III.6 Supervised Classification
Klasifikasi terbimbing adalah klasifikasi yang dilakukan dengan arahan
analis (supervised), dimana kriteria pengelompokkan kelas ditetapkan berdasarkan
penciri kelas (class signature) yang diperoleh melalui pembuatan area contoh
(training area). Klasifikasi diartikan sebagai proses mengelompokkan piksel-piksel
ke dalam kelas-kelas atau kategori-kategori yang telah ditentukan berdasarkan nilai
kecerahan (brightness value/BV atau digital number/DN) piksel yang
bersangkutan. Klasifikasi citra pada dasarnya bertujuan untuk mendapatkan
gambaran atau peta tematik yang berisikan bagian-bagian yang menyatakan suatu
objek atau tema. Tiap objek pada gambar tersebut memiliki simbol yang unik yang
dapat dinyatakan dengan warna atau pola tertentu. Klasifikasi bentuk dalam citra,
pada awalnya dimulai dengan interpretasi visual atau interpretasi citra secara
manual untuk IDENTIFIKASI kelompok piksel yang homogen yang mewakili
beragam bentuk atau kelas liputan lahan yang diinginkan. Interpretasi citra
penginderaan jauh dapat dilakukan dengan dua cara, yaitu interpretasi secara
manual dan interpretasi secara digital.
Klasifikasi digital ini memiliki keunggulan pada pemisahan antar objek
yang akurat dan presisi. Selain itu klasifikasi ini melakukan klasifikasi berdasarkan
segmentasi objek, bukan berdasarkan piksel, klasifikasi digital ini juga memiliki
kelebihan dalam efisiensi waktu pengerjaan (Noviar, 2012). Klasifikasi secara
digital yang menempatkan piksel ke dalam kelaskelas secara umum dapat dilakukan
dalam dua cara, yaitu klasifikasi tidak terbimbing (Unsupervised Classification)

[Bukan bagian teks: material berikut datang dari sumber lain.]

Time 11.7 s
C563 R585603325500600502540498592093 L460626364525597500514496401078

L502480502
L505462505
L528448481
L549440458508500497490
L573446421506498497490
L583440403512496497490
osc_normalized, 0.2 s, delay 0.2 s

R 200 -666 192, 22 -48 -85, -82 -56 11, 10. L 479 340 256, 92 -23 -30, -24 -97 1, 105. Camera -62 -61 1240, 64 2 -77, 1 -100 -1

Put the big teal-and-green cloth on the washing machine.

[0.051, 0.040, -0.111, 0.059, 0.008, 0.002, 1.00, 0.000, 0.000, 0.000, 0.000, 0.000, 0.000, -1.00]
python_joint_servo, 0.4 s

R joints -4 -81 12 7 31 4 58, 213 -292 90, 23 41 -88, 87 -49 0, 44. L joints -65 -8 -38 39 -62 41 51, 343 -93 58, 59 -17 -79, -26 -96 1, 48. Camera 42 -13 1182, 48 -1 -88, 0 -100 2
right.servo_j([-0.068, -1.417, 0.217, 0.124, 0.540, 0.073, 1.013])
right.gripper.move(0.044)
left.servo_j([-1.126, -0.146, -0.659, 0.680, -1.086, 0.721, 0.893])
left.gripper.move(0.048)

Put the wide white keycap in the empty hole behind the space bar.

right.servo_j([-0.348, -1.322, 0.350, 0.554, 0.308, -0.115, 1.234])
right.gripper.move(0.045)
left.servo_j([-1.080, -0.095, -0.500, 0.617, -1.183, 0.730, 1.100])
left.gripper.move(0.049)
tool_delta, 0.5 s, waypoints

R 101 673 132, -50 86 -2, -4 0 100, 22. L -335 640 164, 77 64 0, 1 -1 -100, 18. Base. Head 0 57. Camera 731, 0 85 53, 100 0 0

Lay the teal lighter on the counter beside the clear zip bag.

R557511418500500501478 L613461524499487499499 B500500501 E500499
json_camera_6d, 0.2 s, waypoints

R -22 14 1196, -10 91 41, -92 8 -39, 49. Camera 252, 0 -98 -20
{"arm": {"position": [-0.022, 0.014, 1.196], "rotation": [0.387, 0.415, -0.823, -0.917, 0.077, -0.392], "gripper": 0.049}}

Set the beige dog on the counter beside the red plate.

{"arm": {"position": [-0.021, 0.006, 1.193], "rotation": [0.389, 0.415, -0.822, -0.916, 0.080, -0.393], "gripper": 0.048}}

dan klasifikasi terbimbing (Supervised Classification) (Mukhaiyar, 2010).
Klasifikasi terbimbing adalah klasifikasi yang dilakukan dengan arahan analis
(supervised), dimana kriteria pengelompokkan kelas ditetapkan berdasarkan penciri

III-10
kelas (class signature) yang diperoleh melalui pembuatan area contoh (training
area). Sedangkan, klasifikasi tidak terbimbing merupakan klasifikasi dengan
pembentukan kelasnya sebagian besar dikerjakan oleh komputer. Kelas-kelas atau
klaster yang terbentuk dalam klasifikasi ini sangat bergantung kepada data itu
sendiri, yaitu dikelompokkannya piksel-piksel berdasarkan kesamaan atau
kemiripan spektralnya (Riswanto, 2009).